I was drinking at my usual bar which is very close
to my home. Every night after job I come to this bar and have some whiskey
until I get mellow. People around me think that I’m an alcoholic but I know
that I am not, because I can stop drinking at any time I wanted to stop, but I
just don’t want to stop because drinking some whiskey is the most enjoyable
thing in my boring life. This thing like apple juice fulfils me with joy of
living. I know that this thing is damaging some of my organs and killing me
slowly, but even the thing called time making us the same damage its killing us
slowly too so why should I scare from dying and stop having fun every night.
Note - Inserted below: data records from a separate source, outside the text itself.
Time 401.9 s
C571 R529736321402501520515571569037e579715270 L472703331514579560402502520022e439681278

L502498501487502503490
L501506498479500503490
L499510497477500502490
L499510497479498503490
Also this bar helps me to find new friends and teaches me different types of
personalities and shows me different kind of people. While I’m drinking my
whiskey in the bar I usually have conversation with the guys inside the bar or
hang to women’s but this happens very rare because usually you can’t find a
woman in the bar so when I confronted with a situation like that I would not
miss my chance and hang to that lady until I get a slap from her and I usually
get a slap and sometimes it turns to fist, actually reactions of women changes
with the alcohol dose in my blood. After getting little bit drunk I leave the
bar and started to take the way to home. After I entered to home and changed my
clothes -sometimes I can’t even do that changing- and I get into the bed to
charge my battery. This is my life actually I done all of this program every
day so I can know what I’m going to do after 5 or 6 years because nothing
happens other than these things to me. I am living such a wonderful life
actually because what kind of lucky person could know what is he going to the
after 5 or 6 years! No one! No one other than me.